Enlarge / Screenshots of Galactic Compass in action, captured by Ars Technica in a secret location.

Benj Edwards / Getty Images

“It is astoundingly grounding to always have a feeling of the direction of the center of the galaxy,” Webb told Ars Technica. “Your perspective flips. To begin with, it feels arbitrary. The middle of the Milky Way seems to fly all over the sky, as the Earth turns and moves in its orbit.”

Webb’s journey to creating Galactic Compass began a decade ago as an offshoot of his love for casual astronomy. “About 10 years ago, I taught myself how to point to the center of the galaxy,” Webb said. “I lived in an apartment where I had a great view of the stars, so I was using augmented reality apps to identify them, and I gradually learned my way around the sky.”

While Webb initially used an astronomy app to help locate the Galactic Center, he eventually taught himself how to always find it. He described visualizing himself on the surface of the Earth as it spins and tilts, understanding the ecliptic as a line across the sky and recognizing the center of the galaxy as an invisible point moving predictably through the constellation Sagittarius, which lies on the ecliptic line. By visualizing Earth’s orbit over the year and determining his orientation in space, he was able to point in the right direction, refining his ability through daily practice and comparison with an augmented reality app.

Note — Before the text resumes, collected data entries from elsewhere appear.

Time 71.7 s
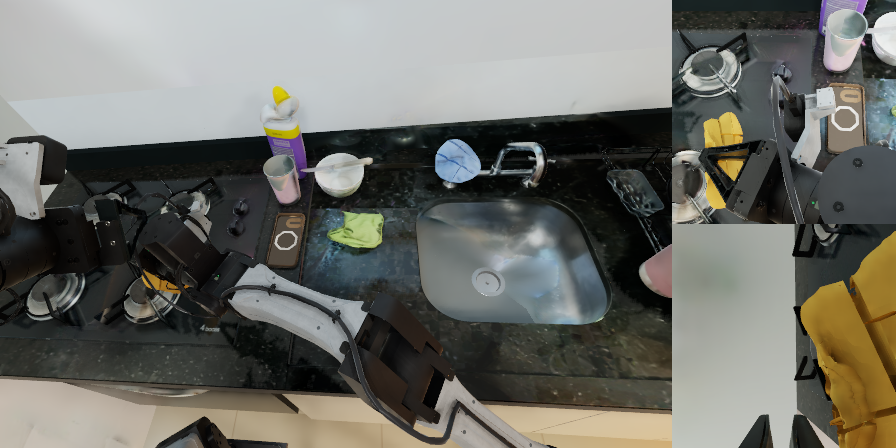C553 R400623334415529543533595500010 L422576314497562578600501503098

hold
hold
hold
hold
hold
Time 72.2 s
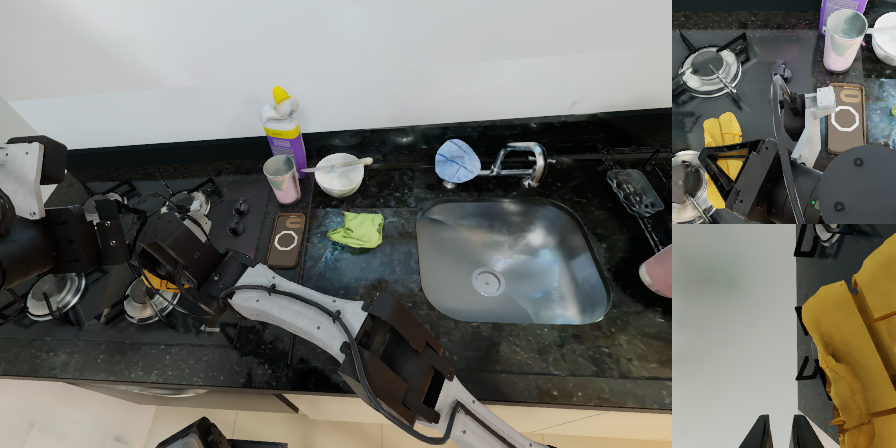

With a little help from AI

Our galaxy, the Milky Way, is thought to look similar to Andromeda (seen here) if you could see it from a distance. But since we're inside the galaxy, all we can see is the edge of the galactic plane.
Enlarge / Our galaxy, the Milky Way, is thought to look similar to Andromeda (seen here) if you could see it from a distance. But since we’re inside the galaxy, all we can see is the edge of the galactic plane.

Getty Images

In 2021, Webb imagined turning his ability into an app that would help take everyone on the same journey, showing a compass that points toward the galactic center instead of Earth’s magnetic north. “But I can’t write apps,” he said. “I’m a decent enough engineer, and an amateur designer, but I’ve never figured out native apps.”

That’s where ChatGPT comes in, transforming Webb’s vision into reality. With the AI assistant as his coding partner, Webb progressed step by step, crafting a simple app interface and integrating complex calculations for locating the galactic center (which involves calculating the center’s azimuth and altitude in relation to the user’s location).

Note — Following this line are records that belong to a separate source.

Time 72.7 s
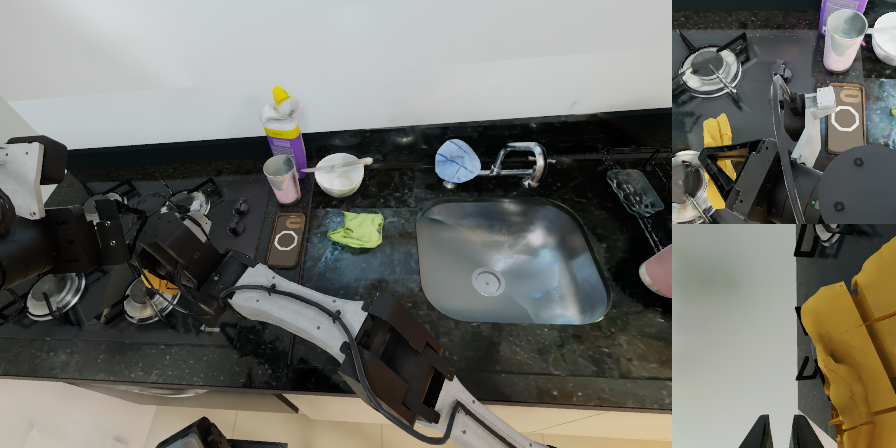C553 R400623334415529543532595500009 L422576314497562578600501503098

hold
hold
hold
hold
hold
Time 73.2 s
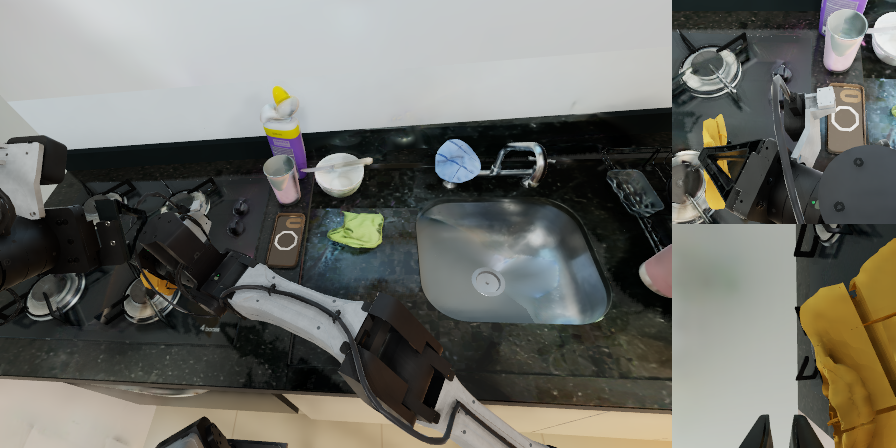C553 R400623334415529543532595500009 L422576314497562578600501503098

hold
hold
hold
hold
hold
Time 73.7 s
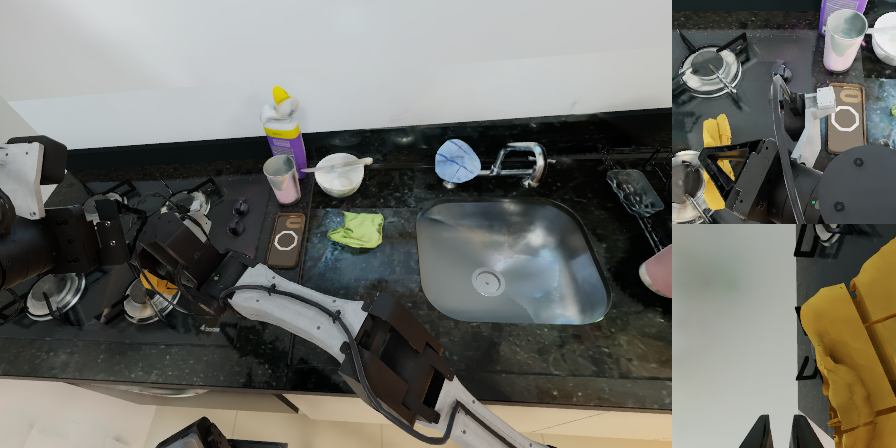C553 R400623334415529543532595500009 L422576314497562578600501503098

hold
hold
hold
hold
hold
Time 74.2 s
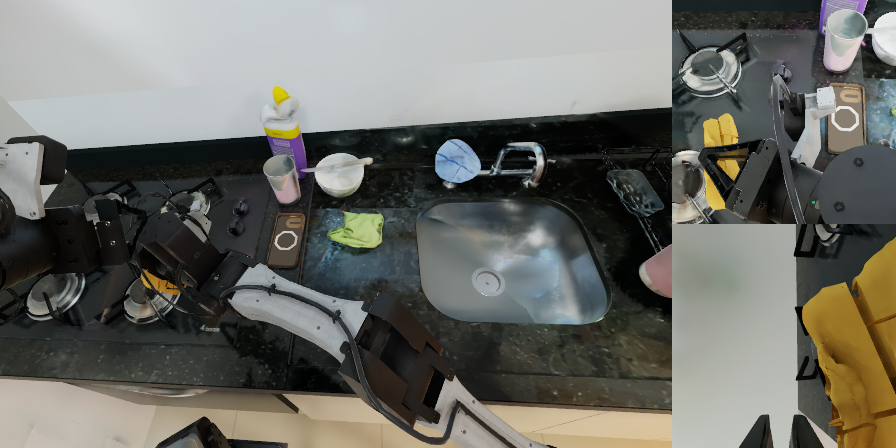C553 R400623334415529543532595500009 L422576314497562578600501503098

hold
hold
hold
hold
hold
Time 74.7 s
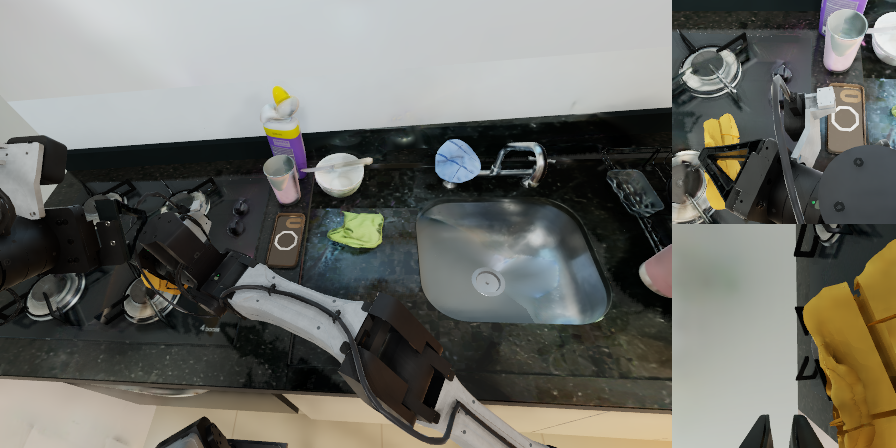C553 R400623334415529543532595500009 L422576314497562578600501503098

Still, coding with ChatGPT has its limitations. “ChatGPT is super smart, but it’s not embodied like a human, so it falls down on doing the 3D calculations,” he says. “I had to learn a lot about quaternions, which are a technique for combining 3D rotations, and even then, it’s not perfect. The app needs to be held flat to work simply because my math breaks down when the phone is upright! I’ll fix this in future versions,” Webb said.

Webb is no stranger to ChatGPT-powered creations that are more fun than practical. Last month, he launched a Kickstarter for an AI-rhyming poetry clock called the Poem/1. With his design studio, Acts Not Facts, Webb says he uses “whimsy and play to discover the possibilities in new technology.”

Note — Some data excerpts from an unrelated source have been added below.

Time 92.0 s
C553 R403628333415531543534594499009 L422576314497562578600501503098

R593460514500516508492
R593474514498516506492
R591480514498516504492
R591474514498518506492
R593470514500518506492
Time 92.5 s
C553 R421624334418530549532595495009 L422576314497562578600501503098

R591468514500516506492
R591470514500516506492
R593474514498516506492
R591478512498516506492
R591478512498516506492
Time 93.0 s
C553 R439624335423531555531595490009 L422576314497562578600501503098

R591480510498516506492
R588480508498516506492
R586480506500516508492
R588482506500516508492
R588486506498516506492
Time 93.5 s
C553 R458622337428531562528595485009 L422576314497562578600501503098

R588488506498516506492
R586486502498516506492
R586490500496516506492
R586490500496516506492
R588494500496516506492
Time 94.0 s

Whimsical or not, Webb insists that Galactic Compass can help us ponder our place in the vast universe, and he’s proud that it recently peaked at #87 in the Travel chart for the US App Store. In this case, though, it’s spaceship Earth that is traveling the galaxy while every living human comes along for the ride.

“Once you can follow it, you start to see the galactic center as the true fixed point, and we’re the ones whizzing and spinning. There it remains, the supermassive black hole at the center of our galaxy, Sagittarius A*, steady as a rock, eternal. We go about our days; it’s always there.”